Heart Disease Linked to Chronic Insomnia
Medical science has established that the risk for heart disease is shaped by dietary choices, smoking, and exercise habits.
Recent research seeks to add sleep to that list of risk factors. More and better sleep appears to be linked to lower risk factors, while less and worse sleep is linked to higher risk factors.
Dr. Kartik Gupta, lead author of that study, said that “sleep is often overlooked as something that may play a role in cardiovascular disease, and it may be among the most cost-effective ways to lower cardiovascular risk.”1,2
Gupta pointed to data from their research that found that people who slept between 6 and 7 hours a night generally enjoyed lower risk for heart disease.2
What about people who live with insomnia?
This is an interesting finding. Obstructive sleep apnea (OSA) is often the sleep disorder target that receives all the attention. And no doubt, that’s because pauses in breathing during sleep create multiple conditions for developing cardiovascular disease.
However, what often gets overlooked is how much sleeplessness can impact one’s likelihood of developing heart disease.
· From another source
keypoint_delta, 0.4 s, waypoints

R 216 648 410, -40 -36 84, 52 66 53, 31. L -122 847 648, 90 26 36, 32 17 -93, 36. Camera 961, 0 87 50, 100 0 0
After all, insomnia affects many more people (as many as 30 percent of the US population).3
What does this mean for people who face night after night of insomnia?
How insomnia might contribute to heart disease
People who do not get enough sleep – and that, of course, includes people dealing with regular bouts of insomnia — are more likely to develop atherosclerosis, or “hardening of the arteries.”4
Atherosclerosis creates the perfect conditions for serious heart disease, a category that includes:
- Coronary artery disease
- Heart arrhythmias
- Heart valve disease
Poor sleep and the domino effect on the heart
Research published in 2019 showed that poor sleep is linked to atherosclerosis through a series of domino effects:4
- Poor sleep activates a substance known as C-reactive protein (CRP) in the body.
- CRP triggers inflammation in the body.
- Over time, inflammation causes the buildup of plaques in the arteries.
- These plaques harden and narrow the arteries.
- Narrowed arteries reduce the flow of blood through the body.
- Reduced blood flow means less oxygen — critical to function — is delivered to your heart and other organs, tissues, and cells.
- The heart, in particular, misses this very important oxygen supply, with the end result being heart disease.
The good news is that, while inadequate sleep creates conditions for the development of heart disease, this research also showed that adequate, quality sleep is protective against atherosclerosis.
Research is in agreement
This research also echoed prior investigations that sought to assess associations between sleep quantity and cardiovascular disease. Those findings found short sleep duration (less than 7 hours of sleep per night) associated with greater risks for developing or dying from:5
- Coronary heart disease
- Total cardiovascular disease
In fact, the authors of this research emphasized that “people reporting consistently sleeping 5 hours or less per night should be regarded as a higher risk group for cardiovascular morbidity and mortality.”5
It’s not all doom and gloom
Contrary to assumptions, most people living with insomnia still get some sleep. They just might get a little less or don’t feel they get enough.
- Often, people with insomnia will struggle to fall asleep and may lose an hour or 2 at the beginning of the night.
- Others may frequently awaken and find it challenging to return to sleep.
- Still others may fall and stay asleep, but awaken a few hours earlier than desired because they simply can’t sleep anymore.
Don’t forget paradoxical insomnia
This describes a kind of insomnia in which the person feels they have not slept a wink, and yet, an objective study shows they have slept at least 6.5 hours. This “sleep state misperception” happens quite often and creates quite a puzzle for patients and sleep specialists alike when facing the challenges of identifying and treating insomnia.6,7
How much sleep am I really getting?
What is the average amount of sleep a person with insomnia might actually expect to get? Some research suggests that more than 40 percent of people with insomnia sleep at least 6 hours every night, in spite of their challenges.6
So take heart: Even if you face insomnia, it’s likely you sleep more than you think.
The best way to know for sure? Work with a sleep specialist who can help you identify just how much sleep you really get through tests and screening tools. This is especially important if you’re experiencing symptoms of or have been diagnosed with cardiovascular disease.